Durr yeah I misread the title on my phone , sorry!

gestapov@reddit

Vram?

Napster3301@reddit

compute isnt the ceiling here, memory bandwidth is. dual 3060 = \~720 GB/s combined. 7900 XTX alone = 960 GB/s. on paper the amd card should beat dual 3060 by \~30% on decode. youre seeing the opposite because cudas scheduler is deterministc and rocm/vulkan kernels stall.

the win isnt "cuda is more mature" in vague terms. its that cuda has fused kernels for tensor parallel attention that rocm doesnt have yet. you cant compensate for missing kernels with more bandwidth. amds hardware roofline is higher but their software cant reach it.

so dual 3060 doesnt beat 7900 xtx. it beats 7900 xtx-on-rocm. once youre clear on which fight is happening, the $400 win still stands but for different reasons.

DistanceSolar1449@reddit

Use vLLM instead of llama.cpp if you’re gonna use tensor parallel

zipperlein@reddit

Or ik_llama with graph mode if u want to stick to ggufs.

thirteen-bit@reddit

I'd suggest to change CUDA version. Either 12.*, 13.1 or 13.3 should be OK.

13.2 specifically has some bugs that manifest in llama.cpp quantized model run (not llama.cpp compilation):

https://github.com/ggml-org/llama.cpp/issues/21255

Top-Cardiologist1011@reddit

this is the kind of detailed post this sub needs more of. actual benchmarks, actual config, actual cost breakdown. not just "it works trust me bro"

UnethicalExperiments@reddit

I'm using 4x RTX 3060s with about 70t/s with 3.6 35b a3b q8 , and Q4 kv with 250k context using llama.cpp on some preliminary testing

zanar97862@reddit

Does Q4 cache with a Q8 model function well? All the quality test posts seem to think Q4 cache being very bad for qwen models. Are you running turboquant?

Jolly_Criticism9190@reddit

Have same dual 3060 12GB on PCIE X16 slots. Unsloth qwen3.6 27B Q4KL with F16 mmproj loaded. Windows 11. -ngl 99, -c 65000, —fit off. April self complied version of llama.cpp, cuda 12.6. only getting 16.5 t/s.

What did I do wrong?

MTP and `-sm tensor` are very new I believe. And for Windows you can download prebuilt from Github.

Yeah I tried it in my current build. It recognized -sm tensor but still having the same token speed. Maybe the MTP is the game changer here

maybe pay attention to the pcie lanes and cuda version. And the last resort... Linux.

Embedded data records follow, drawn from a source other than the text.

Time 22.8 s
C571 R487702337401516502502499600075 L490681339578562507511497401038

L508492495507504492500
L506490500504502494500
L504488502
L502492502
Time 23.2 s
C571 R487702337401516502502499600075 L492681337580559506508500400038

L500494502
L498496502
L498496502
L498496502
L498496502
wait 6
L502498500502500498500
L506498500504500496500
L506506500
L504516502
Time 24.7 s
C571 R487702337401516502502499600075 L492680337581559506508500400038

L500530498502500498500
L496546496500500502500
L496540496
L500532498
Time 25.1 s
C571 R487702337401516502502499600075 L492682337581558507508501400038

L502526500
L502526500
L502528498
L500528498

I was waiting for you to say Linux.

I am surprised nobody else said Linux haha

lol

FINALLY! Been waiting for someone to drop dual 3060 configs so i dont have to do all the hard work of figuring out how to get it working well.

laul_pogan@reddit

MTP OOM on multi-turn is usually draft KV cache accumulation, not the main model. Try --spec-draft-n-max 1 instead of 2. In testing on tight VRAM setups, halving the speculative depth cuts the draft cache overhead enough to survive longer sessions; acceptance rate drops maybe 5-8 points but the stability gain is worth it. Your 0.77 acceptance at n=2 means you're leaving almost nothing on the table by dropping to 1.

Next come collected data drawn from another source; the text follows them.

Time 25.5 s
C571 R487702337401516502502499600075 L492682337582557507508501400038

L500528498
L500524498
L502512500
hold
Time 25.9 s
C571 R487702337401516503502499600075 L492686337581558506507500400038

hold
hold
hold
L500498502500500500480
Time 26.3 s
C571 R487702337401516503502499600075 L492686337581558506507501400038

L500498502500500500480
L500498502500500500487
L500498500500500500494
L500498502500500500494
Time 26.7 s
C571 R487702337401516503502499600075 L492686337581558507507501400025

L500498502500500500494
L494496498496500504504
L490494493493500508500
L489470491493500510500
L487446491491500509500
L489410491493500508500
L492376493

Thank you! I'll try that out.

Big-Business-2505@reddit

I’ve actually got two similar rigs. Found a new use for my old 3060s. Both in ProxMox servers with the GPUs shared to VMs. They rock for my multi agent dev work. Cost me next to nothing since the cards were paid for years ago. Very power efficient as well. You can cap them as low as 110 with very little loss.